How a Data Hub can help to find back memory to tackle GDPR right to be forgotten
The challenge
As part of the GDPR, a client can ask for its records to be deleted. In a typical large organization, client records can be spread across multiple different systems from CRM, to eCommerce, to Campaign management solutions. Finding this records can quickly become a nightmare.In this article we will describe how MarkLogic and the datahub pattern can help finding the customer records across these systems.
The Operational Data Hub pattern
The Operational Data Hub (ODH) pattern, powered by MarkLogic is designed to ease the integration of data from siloes, link and enrich them and create actionable 360 view across all demands.
The Data Hub consolidates data from siloes so if we enrich the process with lineage, we can then track all data from the 360 view to their source records.
Data dictionaries meet the triple store
Usually organizations maintain data dictionaries for their databases. It's quite easy to get a CSV or an Excel file representing the table definitions. It could look like this :
With MarkLogic, we can load it as-is using MarkLogic Content Pump which by default would load each individual line as a XML or JSon document. Actually it's not exactly what we want. It would indeed make sense to have 1 document per table. So the easiest way to do it is to load the CSV as a text file and apply a transform on the fly that will process the CSV content and generate the expected file.
The file could have the following structure:
- Table Name
- Description
- System
- Fields {Array}
- Field
- Field Name
- Description
- Data Type
- ...
Now that we have all tables definitions loaded as documents, it would be even better to have them as a graph :
To do that, we just have to create a simple Template for Template Driven Extraction in order to lift the data from the document into the Triple Store.
Lineage at loading
At loading time, we can now tag each individual record coming from a source with a Triple that creates a link to the source table the record is coming from.Using the envelope pattern, the relation can be stored in the triple section of the envelope.

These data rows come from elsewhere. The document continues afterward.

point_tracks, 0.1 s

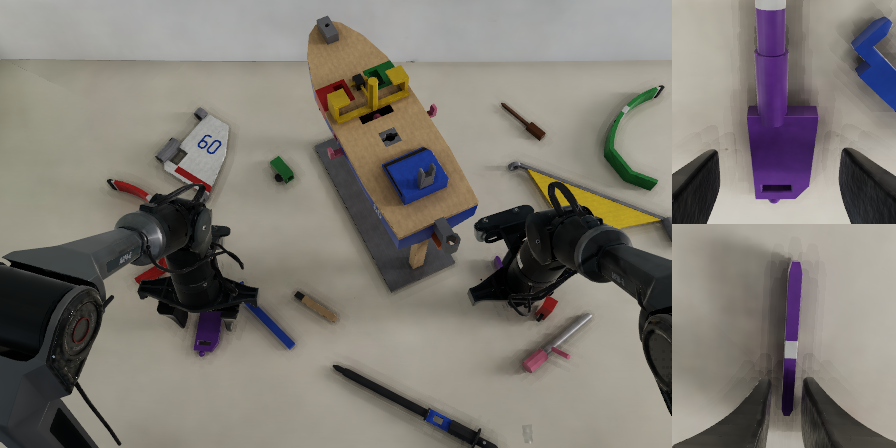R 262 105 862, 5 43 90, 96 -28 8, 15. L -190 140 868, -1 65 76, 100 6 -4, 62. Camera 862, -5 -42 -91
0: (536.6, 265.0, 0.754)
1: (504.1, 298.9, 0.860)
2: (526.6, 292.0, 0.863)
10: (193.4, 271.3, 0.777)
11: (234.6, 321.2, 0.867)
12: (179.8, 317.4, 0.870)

Lineage from business entity to its sources
In the Data Hub pattern, we apply search for related records and harmonization in order to create business entities which are exposed by the datahub to the consumer systems. The harmonization usually performs some merging and deduplication tasks in order to generate the business entity.We can so easily add a tracking logic in order to collect all the source records used to create the entity. Then the relation with the sources can be materialize using PROV-O. A simple representation could look like this :
It's time to find back memory
Now we have everything in place. We can perform a query on the graph which starts from a business entity, finds its source records (used by the harmonization process) and then identify tables and systems associated with these records.The Data dictionary can also help in identifying table primary keys so the query can also output the actuel source system query with primary keys constraints.
Take away
We recently implemented this logic in the insurance industry. In such as context, the data hub contains multiple business entities from customer, to contract, claims and third parties.
The other opportunity is related to customer data portability. As MarkLogic is multi-model the same query can not only be used to find the records in the graph but also to export the content itself coming from the business entities (stored in json or XML). The query can indeed perform document access to return all the data related to a customer.
The overall logic was implemented in less than 2 days on top of the data hub data integration logic.